9) Попытка найти общее в методологических ракурсах пси­хоанализа и истории искусства приводит к интересно­му сравнению учения Фрейда и атрибуционного метода Дж. Морелли; в обоих случаях фундаментальным принци­пом является поиск «скрытых значений», якобы незначи­тельных деталей, способных пролить свет на истинную суть.

10) Термин «культурная история искусства» обозначает то комплексное междисциплинарное направление в искус­ствоведении, которое возникло под влиянием cultural stu­dies, и во многом совпадает с термином «новая история ис­кусства», хотя и не тождествен ему.

11) Лишь одна из статей сборника, принадлежащих к новой истории искусства, публиковалась по-русски: Бел М., Брайсен Н. Семиотика и искусствознание // Вопросы ис­кусствознания. 1996. № 2. С. 521—559.

12) Гендерные и феминистские подходы к истории искусства, а также тема «другого» встроены здесь в метапроблему ав­торства и идентичности, и переход на этот уровень также очень симптоматичен для нынешнего состояния дисцип­лины. В этом можно увидеть пути преодоления своеобраз­ного «провинциализма», о котором говорит в своей работе П. Эмисон.

13) Подчеркнем, что этот поворот все же не является после­довательным и глубинным разрывом с методологической платформой, сформировавшейся в последние два десяти­летия прошлого столетия, и по важнейшим параметрам сохраняется преемственность.

14) В том числе, и это очень важно, в сфере интерпретативных практик.

15) Исследования визуальной культуры, у истоков которых находятся труды М. Фуко (визуальная семиотика яв­ляется здесь одним из самых эффективных методов), без­условно, становятся естественной теоретической базой междисциплинарного уровня в истории искусства. Это, однако, не снимает, а только обостряет проблему анализа искусства как специфического визуального источника в этом значительно более широком теоретико-методологи­ческом контексте.

16) Методологическая перспективность концепций Ригля и особенно его понятия kunstwollen стала в 1990-х гг. пред­метом изучения в ряде статей, монографий и научных симпозиумов, а его сочинения были переизданы на мно­гих европейских языках. Увы, на русский язык до сих пор не переведена ни одна из фундаментальных работ ав­стрийского ученого.

17) Система доказательств Дж. Таннера не всегда безукориз­ненна, некоторые утверждения вызывают сомнение, но внимание к ней обусловлено здесь новизной постановки проблемы о дальнейших перспективах развития методо­логии истории искусства.

18) Мерло-Понти моделирует феноменологическую интер­претацию искусства с помощью хиазма, который в этом контексте превращается в художественную и лингвисти­ческую метафору процесса восприятия.

19) См.: Иригарей Л. Этика полового различия / Пер. с фр. А. Шестакова, В. Николаенкова. М.: Художественный журнал, 2004.

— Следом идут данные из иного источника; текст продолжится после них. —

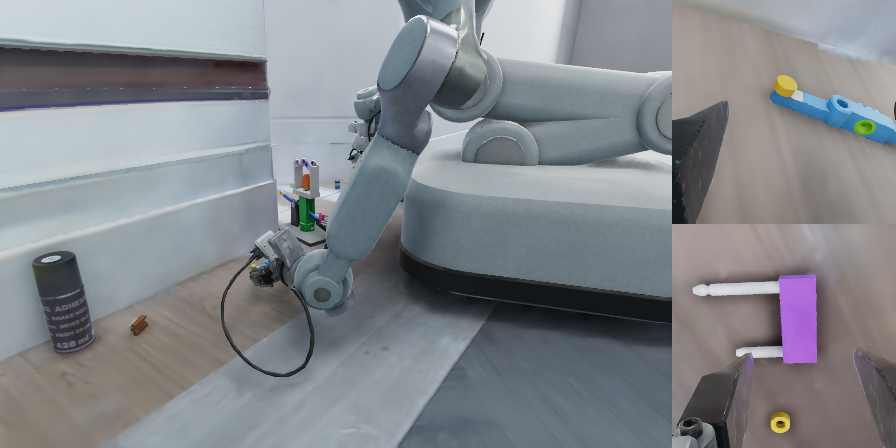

20) Следует уточнить, что первая в этой череде — книга Хелен Гарднер «Искусство на протяжении веков: введение в его историю и значение», вышедшая в 1926 г. Она фактически положила начало жанру обзора крупных исторических эпох в американской науке и по сей день пользуется успехом. Ее включение стало возможным благодаря ее постоянным пе­реизданиям, которые после смерти Гарднер предпринимают ее соавторы, дополняя текст новыми периодами.

21) Автор перефразирует уже упомянутый выше афоризм Гомбриха: «Нет современного искусства, есть только дис­курсивные практики».

22) Правда, невольно возникает вопрос: если цель книги за­ключается в том, чтобы осветить наиболее влиятельные перспективы в развитии методов истории искусства, то почему отсутствует работа о Жаке Деррида? Это ввело бы проблему деконструкции живописи как средства позна­ния и проблему «Деррида vs. Фуко».

23) См.: Фуко М. Живопись Мане / Пер. с франц. А.В. Дья­кова. СПб.: Владимир Даль, 2011. Помимо лекции Фуко (1971) в книге содержатся статьи-комментарии крупных философов и историков искусства — Т. де Дюва и др.

24) Деконструкция эстетического рассматривается (явно или латентно) как условие появления новых ракурсов интер­претации произведения искусства во всех четырех трудах; специально посвящена этой проблеме (на примере текстов Деррида) статья Дэвида Нормана Родовика «Нечистый мимесис, или Конец эстетического» («Impure Mimesis, or the Ends of the Aesthetic»), опубликованная в сборнике Д. Прециози.